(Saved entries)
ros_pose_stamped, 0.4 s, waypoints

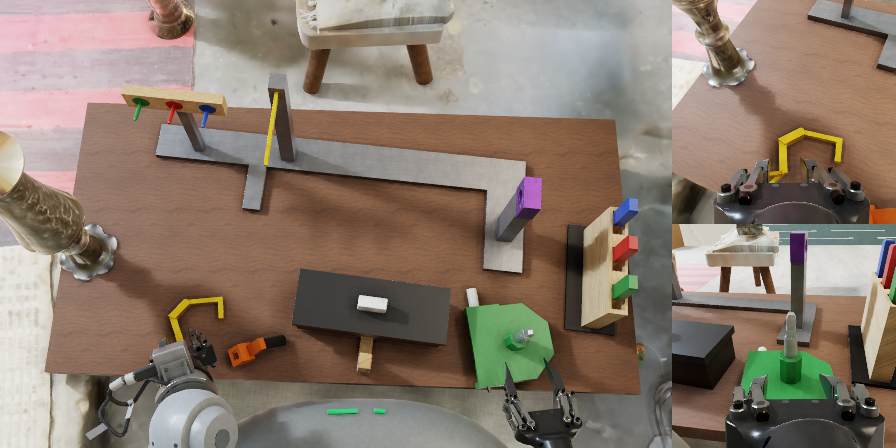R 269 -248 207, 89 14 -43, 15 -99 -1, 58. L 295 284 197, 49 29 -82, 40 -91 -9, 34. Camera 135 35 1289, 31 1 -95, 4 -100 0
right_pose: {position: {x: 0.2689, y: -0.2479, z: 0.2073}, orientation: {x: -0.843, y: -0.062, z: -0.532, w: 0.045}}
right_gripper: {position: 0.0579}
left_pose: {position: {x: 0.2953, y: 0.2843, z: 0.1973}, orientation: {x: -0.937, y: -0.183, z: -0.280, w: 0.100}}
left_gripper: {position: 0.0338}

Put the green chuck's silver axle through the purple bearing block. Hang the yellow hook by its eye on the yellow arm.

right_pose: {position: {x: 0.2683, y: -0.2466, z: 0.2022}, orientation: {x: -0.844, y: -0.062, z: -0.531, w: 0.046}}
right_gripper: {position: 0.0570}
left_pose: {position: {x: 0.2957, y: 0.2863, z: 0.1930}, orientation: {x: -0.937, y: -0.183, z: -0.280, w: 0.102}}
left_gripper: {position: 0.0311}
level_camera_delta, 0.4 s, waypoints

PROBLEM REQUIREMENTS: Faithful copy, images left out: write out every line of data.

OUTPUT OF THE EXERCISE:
ros_pose_stamped, 0.4 s, waypoints

R 269 -248 207, 89 14 -43, 15 -99 -1, 58. L 295 284 197, 49 29 -82, 40 -91 -9, 34. Camera 135 35 1289, 31 1 -95, 4 -100 0
right_pose: {position: {x: 0.2689, y: -0.2479, z: 0.2073}, orientation: {x: -0.843, y: -0.062, z: -0.532, w: 0.045}}
right_gripper: {position: 0.0579}
left_pose: {position: {x: 0.2953, y: 0.2843, z: 0.1973}, orientation: {x: -0.937, y: -0.183, z: -0.280, w: 0.100}}
left_gripper: {position: 0.0338}

Put the green chuck's silver axle through the purple bearing block. Hang the yellow hook by its eye on the yellow arm.

right_pose: {position: {x: 0.2683, y: -0.2466, z: 0.2022}, orientation: {x: -0.844, y: -0.062, z: -0.531, w: 0.046}}
right_gripper: {position: 0.0570}
left_pose: {position: {x: 0.2957, y: 0.2863, z: 0.1930}, orientation: {x: -0.937, y: -0.183, z: -0.280, w: 0.102}}
left_gripper: {position: 0.0311}
level_camera_delta, 0.4 s, waypoints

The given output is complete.